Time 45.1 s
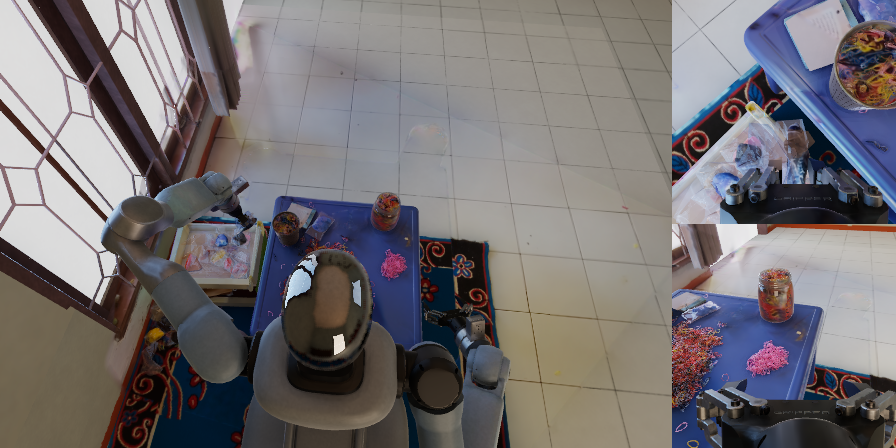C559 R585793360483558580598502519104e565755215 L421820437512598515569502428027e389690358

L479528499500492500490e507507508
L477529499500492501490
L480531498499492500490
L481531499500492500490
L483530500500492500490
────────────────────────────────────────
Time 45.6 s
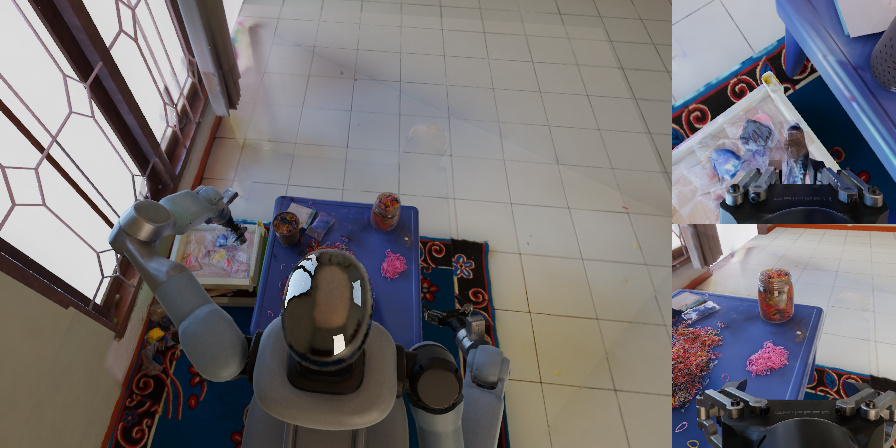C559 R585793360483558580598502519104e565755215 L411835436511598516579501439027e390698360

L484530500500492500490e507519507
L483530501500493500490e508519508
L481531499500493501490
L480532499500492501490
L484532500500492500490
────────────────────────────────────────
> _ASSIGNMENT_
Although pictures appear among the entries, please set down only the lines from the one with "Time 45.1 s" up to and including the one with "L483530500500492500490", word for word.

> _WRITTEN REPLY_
Time 45.1 s
C559 R585793360483558580598502519104e565755215 L421820437512598515569502428027e389690358

L479528499500492500490e507507508
L477529499500492501490
L480531498499492500490
L481531499500492500490
L483530500500492500490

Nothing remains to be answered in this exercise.